Puerto Rico is entangled in a heated public health debate over vaccines and masks


SAN JUAN, Puerto Rico (AP) — A fiery debate over public health and personal rights gripped Puerto Rico this week, intensifying Wednesday when legislators clashed with medical experts.

The debate began earlier this month after the administrator of Puerto Rico’s House of Representatives announced the mandatory use of face masks, following various COVID-19 cases reported in the seaside Capitol building.

One conservative legislator, Lisie Burgos, refused to wear a mask and was removed from a hearing last week, prompting her to file a lawsuit on Monday that has yet to be resolved. Later that day a judge ordered that, in the meantime, the island’s House of Representatives should not “prohibit, prevent or interfere” with Burgos’ right to attend meetings.

Many were outraged by the ruling, noting that the island of 3.2 million people is reporting some 1,100 COVID-19 cases a day, with nearly 25% of tests returning a positive result. Last November, Puerto Rico’s government also declared a flu epidemic.

Hours after the judge’s ruling on Monday, the president of the House of Representatives declared a state of emergency and announced that all sessions would be held virtually until the end of February.

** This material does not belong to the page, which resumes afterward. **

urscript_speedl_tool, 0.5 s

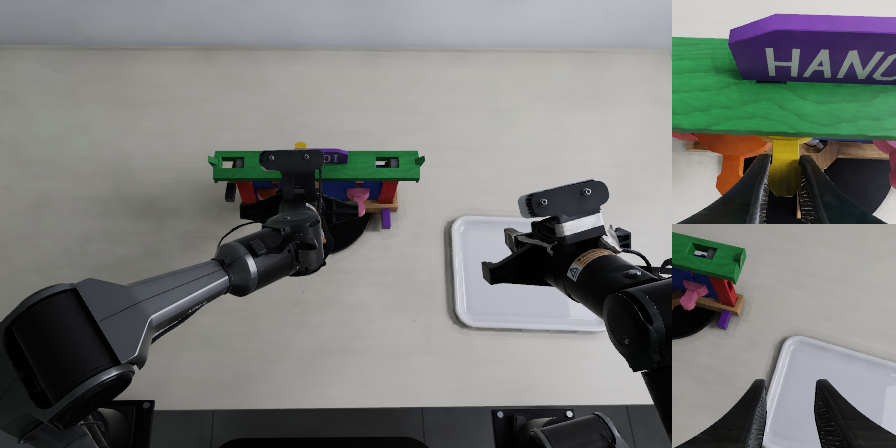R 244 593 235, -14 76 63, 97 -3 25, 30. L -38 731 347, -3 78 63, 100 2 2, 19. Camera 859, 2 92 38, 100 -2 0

Puerto Rico’s Senate has said it is not considering similar measures.

As representatives gathered behind their computer screens this week, they tackled a proposed bill that would eliminate vaccine requirements for schoolchildren younger than 5, a proposal that further enflamed the ongoing health debate.

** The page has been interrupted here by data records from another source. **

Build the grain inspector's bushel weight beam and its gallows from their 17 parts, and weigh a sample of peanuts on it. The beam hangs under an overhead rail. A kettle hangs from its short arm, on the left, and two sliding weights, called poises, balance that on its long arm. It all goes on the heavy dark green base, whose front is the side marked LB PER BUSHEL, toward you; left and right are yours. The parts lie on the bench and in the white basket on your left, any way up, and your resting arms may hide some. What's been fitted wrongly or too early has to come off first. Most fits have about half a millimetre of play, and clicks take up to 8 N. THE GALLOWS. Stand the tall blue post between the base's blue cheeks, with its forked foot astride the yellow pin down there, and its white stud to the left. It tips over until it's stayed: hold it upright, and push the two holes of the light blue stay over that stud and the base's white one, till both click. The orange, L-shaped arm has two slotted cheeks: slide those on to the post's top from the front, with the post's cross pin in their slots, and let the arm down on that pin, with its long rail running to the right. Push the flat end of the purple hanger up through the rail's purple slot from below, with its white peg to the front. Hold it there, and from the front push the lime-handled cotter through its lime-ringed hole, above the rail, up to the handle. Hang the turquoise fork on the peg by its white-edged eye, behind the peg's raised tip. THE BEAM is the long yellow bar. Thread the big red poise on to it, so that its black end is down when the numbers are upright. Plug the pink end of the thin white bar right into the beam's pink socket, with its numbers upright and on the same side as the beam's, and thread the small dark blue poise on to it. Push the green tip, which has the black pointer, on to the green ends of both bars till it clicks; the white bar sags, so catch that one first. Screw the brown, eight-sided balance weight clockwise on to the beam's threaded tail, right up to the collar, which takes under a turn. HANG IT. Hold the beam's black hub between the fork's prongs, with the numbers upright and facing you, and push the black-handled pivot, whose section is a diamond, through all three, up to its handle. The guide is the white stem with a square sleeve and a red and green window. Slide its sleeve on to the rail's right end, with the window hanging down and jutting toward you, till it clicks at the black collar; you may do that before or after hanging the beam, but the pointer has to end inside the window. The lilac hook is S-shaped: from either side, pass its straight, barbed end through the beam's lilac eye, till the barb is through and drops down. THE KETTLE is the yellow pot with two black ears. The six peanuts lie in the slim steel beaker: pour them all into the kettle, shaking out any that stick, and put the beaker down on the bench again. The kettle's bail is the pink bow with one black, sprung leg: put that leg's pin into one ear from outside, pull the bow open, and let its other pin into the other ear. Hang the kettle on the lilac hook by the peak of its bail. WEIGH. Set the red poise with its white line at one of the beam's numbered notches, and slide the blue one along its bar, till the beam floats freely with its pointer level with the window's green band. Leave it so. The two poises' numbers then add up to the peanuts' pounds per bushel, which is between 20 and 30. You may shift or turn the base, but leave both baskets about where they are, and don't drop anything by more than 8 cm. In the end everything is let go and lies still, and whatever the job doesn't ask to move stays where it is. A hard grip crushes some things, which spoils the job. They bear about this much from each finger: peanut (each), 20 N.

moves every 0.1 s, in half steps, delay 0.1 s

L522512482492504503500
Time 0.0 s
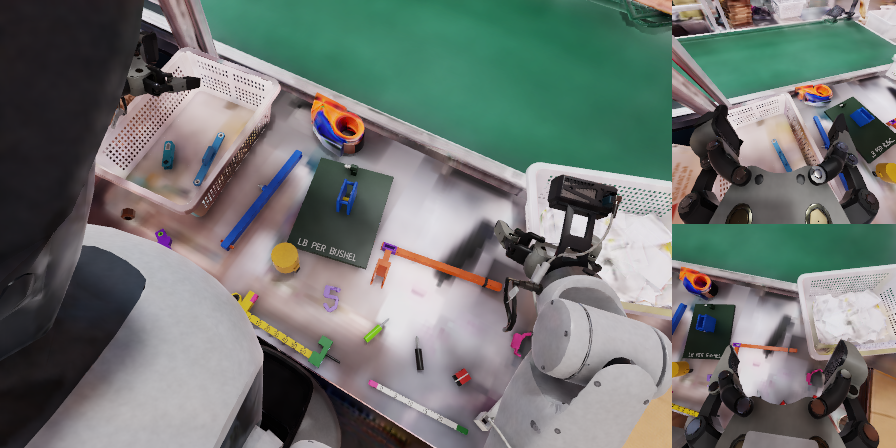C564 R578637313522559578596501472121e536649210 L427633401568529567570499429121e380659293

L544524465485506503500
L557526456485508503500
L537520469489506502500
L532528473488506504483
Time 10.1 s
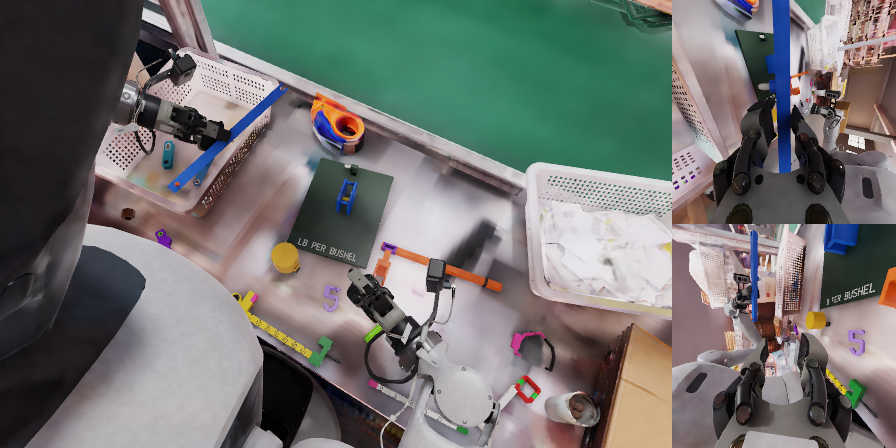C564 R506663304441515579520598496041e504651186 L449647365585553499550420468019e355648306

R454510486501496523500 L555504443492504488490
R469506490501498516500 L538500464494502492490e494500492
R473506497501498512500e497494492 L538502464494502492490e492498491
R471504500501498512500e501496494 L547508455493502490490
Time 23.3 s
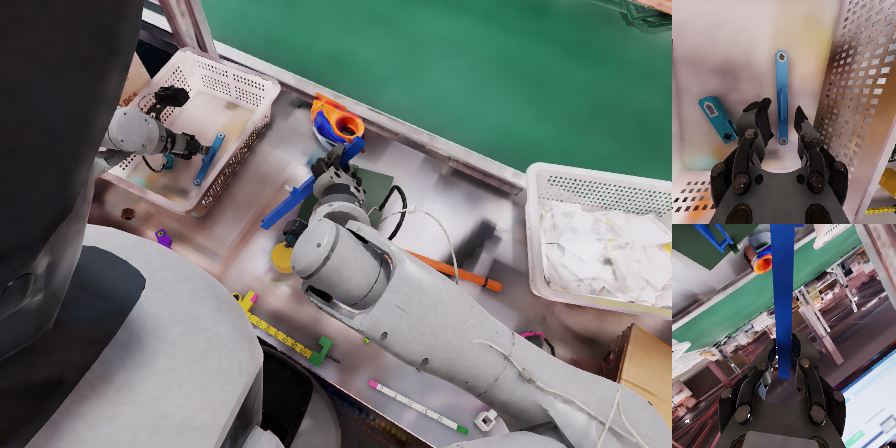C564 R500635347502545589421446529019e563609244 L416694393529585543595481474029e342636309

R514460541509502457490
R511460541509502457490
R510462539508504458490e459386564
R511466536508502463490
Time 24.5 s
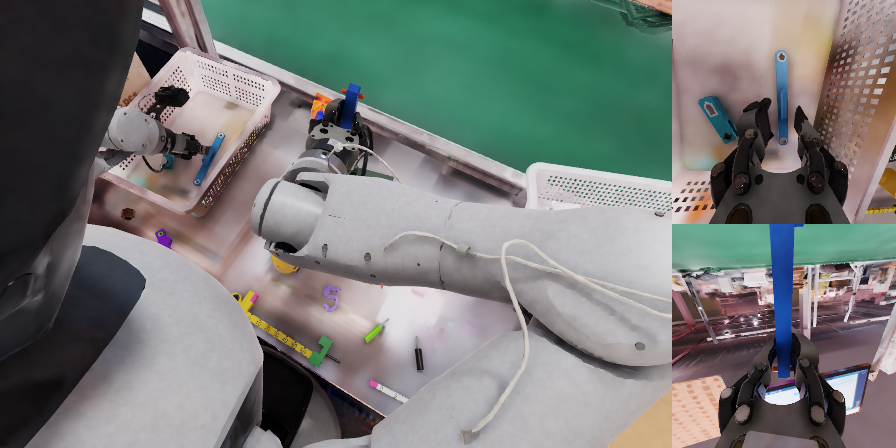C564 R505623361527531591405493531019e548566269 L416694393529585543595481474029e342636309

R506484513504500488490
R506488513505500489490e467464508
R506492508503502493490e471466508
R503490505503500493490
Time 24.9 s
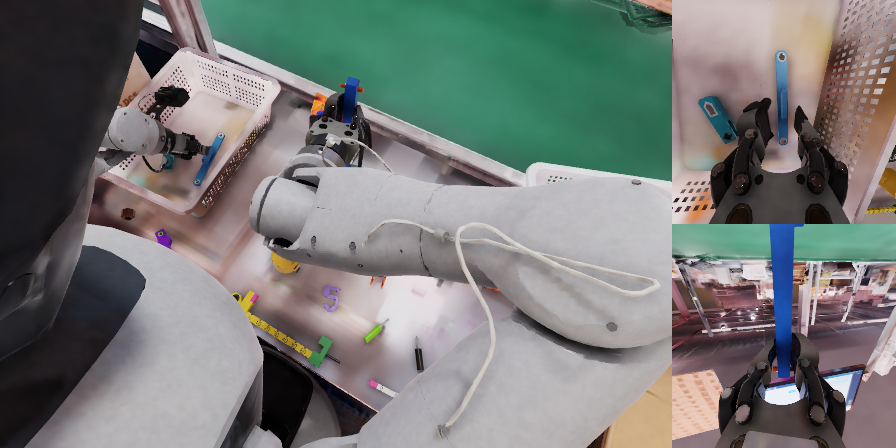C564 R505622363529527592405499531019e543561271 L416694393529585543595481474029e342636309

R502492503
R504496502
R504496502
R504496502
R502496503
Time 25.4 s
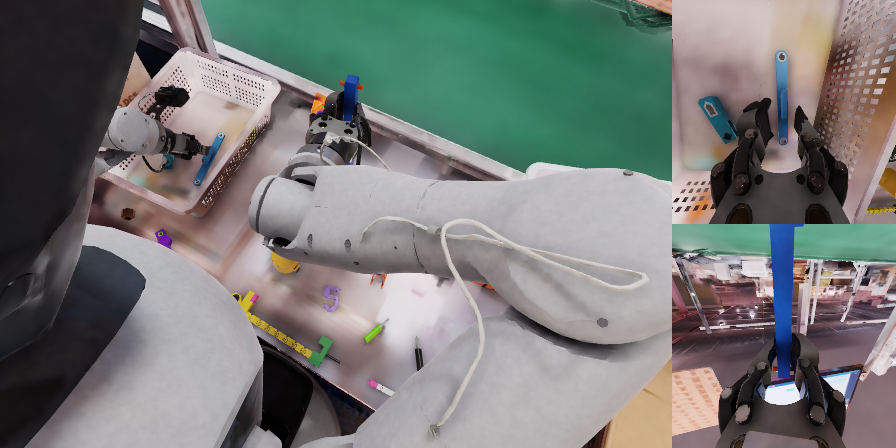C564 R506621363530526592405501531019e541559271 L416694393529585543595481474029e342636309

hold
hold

On Wednesday, medical experts condemned the bill.

“This bill, in essence, inserts the state into an anti-science, ideological current that has been gaining followers in what has been described as a new age of obscurantism,” said Dr. Carlos Díaz Vélez, president of Puerto Rico’s Association of Surgeons.

Other doctors testified about the safety and need for vaccines. Waleska Crespo, president of an association of private high schools and universities, echoed their concerns.

“It’s the government that mainly has to protect the fundamental right to health,” she said.

The bill was submitted by Burgos, member of a small conservative party, and four other legislators who represent Puerto Rico’s two biggest political parties. They argue that parents or legal guardians who do not believe in vaccination for religious purposes or other reasons should be exempt.

Backing the bill was Carlos Pérez Toro, a Catholic priest, who spoke at Wednesday’s hearing.

“The lack of informing parents, so they are the ones who ultimately decide what is best for the health of their children, led to government decisions on forced vaccination that were often not based on the need to protect the school community from contagious diseases,” he said.

The hearings over the bill are ongoing, with several legislators vowing to fight its approval as well as the pending lawsuit filed by Burgos rejecting the face mask requirement.